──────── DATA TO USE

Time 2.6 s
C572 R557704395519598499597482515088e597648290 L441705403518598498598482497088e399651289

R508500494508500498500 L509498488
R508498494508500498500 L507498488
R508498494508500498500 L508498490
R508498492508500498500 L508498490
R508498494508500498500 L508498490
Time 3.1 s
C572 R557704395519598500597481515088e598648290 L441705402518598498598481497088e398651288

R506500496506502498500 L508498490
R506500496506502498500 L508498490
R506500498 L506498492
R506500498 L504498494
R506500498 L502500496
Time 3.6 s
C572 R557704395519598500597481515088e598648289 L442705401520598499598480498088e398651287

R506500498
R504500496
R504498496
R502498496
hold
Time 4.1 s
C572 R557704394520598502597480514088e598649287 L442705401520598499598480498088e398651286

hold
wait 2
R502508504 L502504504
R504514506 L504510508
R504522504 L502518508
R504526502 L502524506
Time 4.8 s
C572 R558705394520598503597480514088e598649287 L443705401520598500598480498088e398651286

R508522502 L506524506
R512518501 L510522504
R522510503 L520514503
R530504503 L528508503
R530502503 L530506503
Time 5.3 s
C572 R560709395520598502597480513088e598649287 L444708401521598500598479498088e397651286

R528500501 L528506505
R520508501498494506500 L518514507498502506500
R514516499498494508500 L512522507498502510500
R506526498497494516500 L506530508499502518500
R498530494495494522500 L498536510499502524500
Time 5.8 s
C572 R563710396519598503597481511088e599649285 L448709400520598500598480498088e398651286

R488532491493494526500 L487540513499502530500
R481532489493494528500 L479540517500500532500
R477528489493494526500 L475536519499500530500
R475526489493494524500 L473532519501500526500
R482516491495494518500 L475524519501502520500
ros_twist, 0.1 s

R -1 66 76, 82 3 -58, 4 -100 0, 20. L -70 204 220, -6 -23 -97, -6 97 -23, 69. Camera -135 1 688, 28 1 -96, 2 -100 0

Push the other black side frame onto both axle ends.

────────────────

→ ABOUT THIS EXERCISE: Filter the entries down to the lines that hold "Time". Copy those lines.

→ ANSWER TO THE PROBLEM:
Time 2.6 s
Time 3.1 s
Time 3.6 s
Time 4.1 s
Time 4.8 s
Time 5.3 s
Time 5.8 s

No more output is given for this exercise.